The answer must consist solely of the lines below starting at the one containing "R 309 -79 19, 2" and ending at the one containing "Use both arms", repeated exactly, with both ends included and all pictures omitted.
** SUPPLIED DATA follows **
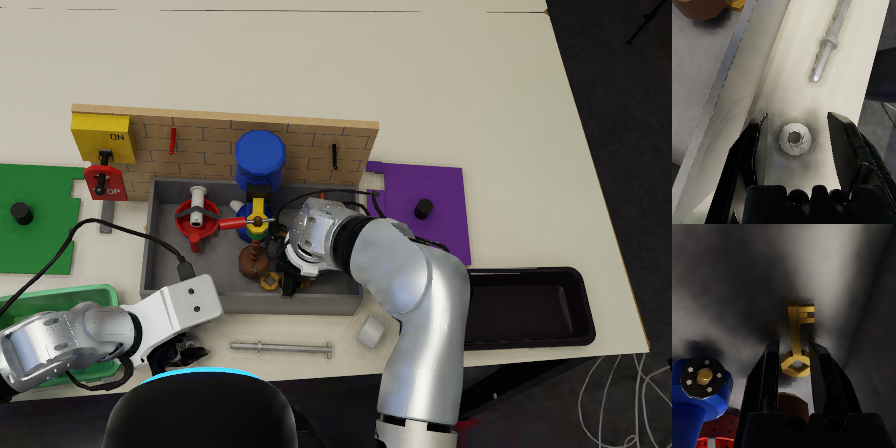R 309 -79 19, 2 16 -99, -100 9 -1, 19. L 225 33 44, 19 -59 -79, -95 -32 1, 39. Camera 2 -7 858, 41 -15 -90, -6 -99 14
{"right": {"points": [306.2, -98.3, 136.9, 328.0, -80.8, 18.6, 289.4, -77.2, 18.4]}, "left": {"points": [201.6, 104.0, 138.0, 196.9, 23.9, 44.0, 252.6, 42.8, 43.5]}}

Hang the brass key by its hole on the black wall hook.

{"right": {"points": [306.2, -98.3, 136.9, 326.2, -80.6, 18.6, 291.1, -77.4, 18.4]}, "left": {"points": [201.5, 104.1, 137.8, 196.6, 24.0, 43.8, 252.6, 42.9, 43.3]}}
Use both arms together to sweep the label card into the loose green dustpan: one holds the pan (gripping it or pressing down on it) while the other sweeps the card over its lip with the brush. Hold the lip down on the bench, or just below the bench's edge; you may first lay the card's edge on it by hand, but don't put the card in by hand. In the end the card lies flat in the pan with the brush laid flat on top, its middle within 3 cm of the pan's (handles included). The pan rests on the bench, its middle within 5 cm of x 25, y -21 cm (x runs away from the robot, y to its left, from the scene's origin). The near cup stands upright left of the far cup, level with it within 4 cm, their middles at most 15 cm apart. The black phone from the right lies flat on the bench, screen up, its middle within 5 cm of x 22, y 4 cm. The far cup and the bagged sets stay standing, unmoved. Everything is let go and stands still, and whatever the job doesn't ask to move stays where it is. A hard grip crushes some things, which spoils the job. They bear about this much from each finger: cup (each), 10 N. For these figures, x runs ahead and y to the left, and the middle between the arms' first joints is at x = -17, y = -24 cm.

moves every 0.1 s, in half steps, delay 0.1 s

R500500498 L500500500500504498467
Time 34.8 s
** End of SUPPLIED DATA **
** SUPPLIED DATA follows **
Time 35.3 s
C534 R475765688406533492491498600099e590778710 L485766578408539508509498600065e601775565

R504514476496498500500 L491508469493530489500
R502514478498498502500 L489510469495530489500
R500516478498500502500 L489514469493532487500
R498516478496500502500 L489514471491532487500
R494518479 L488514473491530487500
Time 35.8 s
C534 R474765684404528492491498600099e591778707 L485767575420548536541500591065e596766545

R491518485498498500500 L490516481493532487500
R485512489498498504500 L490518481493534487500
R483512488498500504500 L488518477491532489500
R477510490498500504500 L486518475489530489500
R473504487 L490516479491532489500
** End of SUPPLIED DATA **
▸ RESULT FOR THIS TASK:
R 309 -79 19, 2 16 -99, -100 9 -1, 19. L 225 33 44, 19 -59 -79, -95 -32 1, 39. Camera 2 -7 858, 41 -15 -90, -6 -99 14
{"right": {"points": [306.2, -98.3, 136.9, 328.0, -80.8, 18.6, 289.4, -77.2, 18.4]}, "left": {"points": [201.6, 104.0, 138.0, 196.9, 23.9, 44.0, 252.6, 42.8, 43.5]}}

Hang the brass key by its hole on the black wall hook.

{"right": {"points": [306.2, -98.3, 136.9, 326.2, -80.6, 18.6, 291.1, -77.4, 18.4]}, "left": {"points": [201.5, 104.1, 137.8, 196.6, 24.0, 43.8, 252.6, 42.9, 43.3]}}
Use both arms together to sweep the label card into the loose green dustpan: one holds the pan (gripping it or pressing down on it) while the other sweeps the card over its lip with the brush. Hold the lip down on the bench, or just below the bench's edge; you may first lay the card's edge on it by hand, but don't put the card in by hand. In the end the card lies flat in the pan with the brush laid flat on top, its middle within 3 cm of the pan's (handles included). The pan rests on the bench, its middle within 5 cm of x 25, y -21 cm (x runs away from the robot, y to its left, from the scene's origin). The near cup stands upright left of the far cup, level with it within 4 cm, their middles at most 15 cm apart. The black phone from the right lies flat on the bench, screen up, its middle within 5 cm of x 22, y 4 cm. The far cup and the bagged sets stay standing, unmoved. Everything is let go and stands still, and whatever the job doesn't ask to move stays where it is. A hard grip crushes some things, which spoils the job. They bear about this much from each finger: cup (each), 10 N. For these figures, x runs ahead and y to the left, and the middle between the arms' first joints is at x = -17, y = -24 cm.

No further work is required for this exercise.